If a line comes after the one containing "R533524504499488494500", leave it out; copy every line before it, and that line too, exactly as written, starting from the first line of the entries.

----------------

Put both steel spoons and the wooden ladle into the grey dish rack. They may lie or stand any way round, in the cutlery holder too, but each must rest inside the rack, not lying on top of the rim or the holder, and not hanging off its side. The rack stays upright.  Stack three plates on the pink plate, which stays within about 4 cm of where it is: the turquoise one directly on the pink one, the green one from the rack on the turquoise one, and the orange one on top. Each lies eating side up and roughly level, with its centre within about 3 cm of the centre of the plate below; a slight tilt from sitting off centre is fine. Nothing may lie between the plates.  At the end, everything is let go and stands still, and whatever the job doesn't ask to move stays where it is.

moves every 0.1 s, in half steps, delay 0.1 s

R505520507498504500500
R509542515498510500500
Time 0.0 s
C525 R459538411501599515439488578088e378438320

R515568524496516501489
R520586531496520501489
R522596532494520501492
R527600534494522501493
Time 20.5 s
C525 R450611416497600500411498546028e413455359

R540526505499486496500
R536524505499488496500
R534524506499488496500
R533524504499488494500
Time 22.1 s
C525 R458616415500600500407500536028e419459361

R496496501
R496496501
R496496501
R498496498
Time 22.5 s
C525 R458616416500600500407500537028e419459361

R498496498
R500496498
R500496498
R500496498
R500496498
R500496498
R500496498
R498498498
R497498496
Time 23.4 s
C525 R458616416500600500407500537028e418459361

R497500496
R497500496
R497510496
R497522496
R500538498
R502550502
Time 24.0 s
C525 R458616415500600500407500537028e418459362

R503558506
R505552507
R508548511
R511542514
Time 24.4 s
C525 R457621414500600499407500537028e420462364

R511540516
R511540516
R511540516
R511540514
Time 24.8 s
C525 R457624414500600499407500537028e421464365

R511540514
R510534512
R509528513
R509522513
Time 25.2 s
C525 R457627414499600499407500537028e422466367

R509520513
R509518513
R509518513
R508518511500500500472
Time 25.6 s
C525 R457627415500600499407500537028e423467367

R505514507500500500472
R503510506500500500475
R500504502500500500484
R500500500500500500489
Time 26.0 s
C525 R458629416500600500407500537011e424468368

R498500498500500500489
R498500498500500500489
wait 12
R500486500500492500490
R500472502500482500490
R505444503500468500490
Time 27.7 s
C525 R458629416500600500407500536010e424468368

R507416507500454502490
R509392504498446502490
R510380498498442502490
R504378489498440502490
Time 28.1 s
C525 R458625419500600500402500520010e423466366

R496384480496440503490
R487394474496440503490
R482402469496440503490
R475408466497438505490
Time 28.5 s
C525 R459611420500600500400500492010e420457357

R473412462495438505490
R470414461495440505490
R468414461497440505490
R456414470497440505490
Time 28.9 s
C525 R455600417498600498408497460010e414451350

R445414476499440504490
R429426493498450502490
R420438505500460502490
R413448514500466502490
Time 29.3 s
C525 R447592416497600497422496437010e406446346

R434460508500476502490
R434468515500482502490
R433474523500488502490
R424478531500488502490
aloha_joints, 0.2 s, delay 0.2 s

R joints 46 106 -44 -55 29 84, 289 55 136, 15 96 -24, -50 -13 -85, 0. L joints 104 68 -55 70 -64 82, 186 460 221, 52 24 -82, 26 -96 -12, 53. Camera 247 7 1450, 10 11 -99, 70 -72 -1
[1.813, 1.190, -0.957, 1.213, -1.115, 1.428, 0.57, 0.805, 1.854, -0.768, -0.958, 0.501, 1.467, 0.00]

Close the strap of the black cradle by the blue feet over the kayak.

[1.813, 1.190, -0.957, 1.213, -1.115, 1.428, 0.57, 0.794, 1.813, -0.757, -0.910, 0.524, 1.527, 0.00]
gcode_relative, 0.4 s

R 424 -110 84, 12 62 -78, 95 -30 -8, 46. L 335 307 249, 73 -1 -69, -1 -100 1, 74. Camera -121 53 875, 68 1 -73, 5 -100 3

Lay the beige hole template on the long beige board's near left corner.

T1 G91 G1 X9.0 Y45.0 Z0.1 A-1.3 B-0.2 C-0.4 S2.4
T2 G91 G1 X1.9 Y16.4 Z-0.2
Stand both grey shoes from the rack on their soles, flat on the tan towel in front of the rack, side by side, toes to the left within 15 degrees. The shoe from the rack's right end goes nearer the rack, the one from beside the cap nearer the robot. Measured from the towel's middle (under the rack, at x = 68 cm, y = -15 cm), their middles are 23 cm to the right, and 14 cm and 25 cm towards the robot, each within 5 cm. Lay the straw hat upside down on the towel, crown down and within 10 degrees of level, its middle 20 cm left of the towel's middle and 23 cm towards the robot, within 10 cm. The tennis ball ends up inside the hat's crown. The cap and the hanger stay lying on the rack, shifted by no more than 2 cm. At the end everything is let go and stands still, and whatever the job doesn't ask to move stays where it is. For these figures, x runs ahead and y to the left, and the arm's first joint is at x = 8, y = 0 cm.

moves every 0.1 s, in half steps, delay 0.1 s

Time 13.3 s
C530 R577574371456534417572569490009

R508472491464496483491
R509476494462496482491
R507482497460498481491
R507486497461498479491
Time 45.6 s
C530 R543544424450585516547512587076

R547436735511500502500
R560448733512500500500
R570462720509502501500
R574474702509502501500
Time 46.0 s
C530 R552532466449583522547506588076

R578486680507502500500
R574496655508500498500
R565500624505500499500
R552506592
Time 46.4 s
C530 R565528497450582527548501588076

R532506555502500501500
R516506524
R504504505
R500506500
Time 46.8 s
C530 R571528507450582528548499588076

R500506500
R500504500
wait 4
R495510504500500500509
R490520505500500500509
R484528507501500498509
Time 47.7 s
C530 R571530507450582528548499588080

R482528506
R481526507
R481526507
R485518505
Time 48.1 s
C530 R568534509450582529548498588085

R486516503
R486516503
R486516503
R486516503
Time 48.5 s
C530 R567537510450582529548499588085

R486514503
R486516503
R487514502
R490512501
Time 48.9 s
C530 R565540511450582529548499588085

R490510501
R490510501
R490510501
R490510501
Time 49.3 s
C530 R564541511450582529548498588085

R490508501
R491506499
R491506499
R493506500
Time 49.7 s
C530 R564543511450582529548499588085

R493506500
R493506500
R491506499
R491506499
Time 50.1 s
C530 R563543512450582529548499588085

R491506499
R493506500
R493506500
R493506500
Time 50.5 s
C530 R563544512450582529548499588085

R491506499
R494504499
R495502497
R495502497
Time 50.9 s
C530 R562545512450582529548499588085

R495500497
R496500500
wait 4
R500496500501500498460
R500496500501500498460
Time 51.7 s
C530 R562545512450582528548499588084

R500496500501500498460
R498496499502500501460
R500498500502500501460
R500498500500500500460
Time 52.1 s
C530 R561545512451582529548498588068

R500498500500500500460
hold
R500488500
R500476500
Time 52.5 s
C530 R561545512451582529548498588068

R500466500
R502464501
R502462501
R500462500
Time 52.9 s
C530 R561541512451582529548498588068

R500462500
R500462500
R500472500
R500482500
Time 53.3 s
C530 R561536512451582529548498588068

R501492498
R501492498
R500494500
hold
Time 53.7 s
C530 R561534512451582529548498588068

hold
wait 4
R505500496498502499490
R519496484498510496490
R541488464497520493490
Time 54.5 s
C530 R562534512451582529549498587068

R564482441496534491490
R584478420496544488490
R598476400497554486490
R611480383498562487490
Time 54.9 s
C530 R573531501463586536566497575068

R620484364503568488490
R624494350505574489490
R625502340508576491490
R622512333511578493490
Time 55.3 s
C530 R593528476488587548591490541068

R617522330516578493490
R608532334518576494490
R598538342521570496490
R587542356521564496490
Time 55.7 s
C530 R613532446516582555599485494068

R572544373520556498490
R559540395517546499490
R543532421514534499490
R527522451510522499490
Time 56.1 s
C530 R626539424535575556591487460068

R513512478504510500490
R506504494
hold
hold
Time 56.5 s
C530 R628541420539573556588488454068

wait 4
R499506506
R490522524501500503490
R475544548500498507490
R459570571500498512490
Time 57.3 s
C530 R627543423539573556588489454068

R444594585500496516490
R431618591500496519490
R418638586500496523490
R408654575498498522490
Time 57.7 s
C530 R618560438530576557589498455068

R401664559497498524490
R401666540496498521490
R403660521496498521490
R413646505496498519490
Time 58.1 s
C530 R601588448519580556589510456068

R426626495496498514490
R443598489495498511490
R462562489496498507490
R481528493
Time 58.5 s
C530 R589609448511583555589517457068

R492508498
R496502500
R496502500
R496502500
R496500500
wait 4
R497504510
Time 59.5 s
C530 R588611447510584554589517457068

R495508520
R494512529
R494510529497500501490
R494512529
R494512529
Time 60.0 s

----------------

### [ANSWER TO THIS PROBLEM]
Put both steel spoons and the wooden ladle into the grey dish rack. They may lie or stand any way round, in the cutlery holder too, but each must rest inside the rack, not lying on top of the rim or the holder, and not hanging off its side. The rack stays upright.  Stack three plates on the pink plate, which stays within about 4 cm of where it is: the turquoise one directly on the pink one, the green one from the rack on the turquoise one, and the orange one on top. Each lies eating side up and roughly level, with its centre within about 3 cm of the centre of the plate below; a slight tilt from sitting off centre is fine. Nothing may lie between the plates.  At the end, everything is let go and stands still, and whatever the job doesn't ask to move stays where it is.

moves every 0.1 s, in half steps, delay 0.1 s

R505520507498504500500
R509542515498510500500
Time 0.0 s
C525 R459538411501599515439488578088e378438320

R515568524496516501489
R520586531496520501489
R522596532494520501492
R527600534494522501493
Time 20.5 s
C525 R450611416497600500411498546028e413455359

R540526505499486496500
R536524505499488496500
R534524506499488496500
R533524504499488494500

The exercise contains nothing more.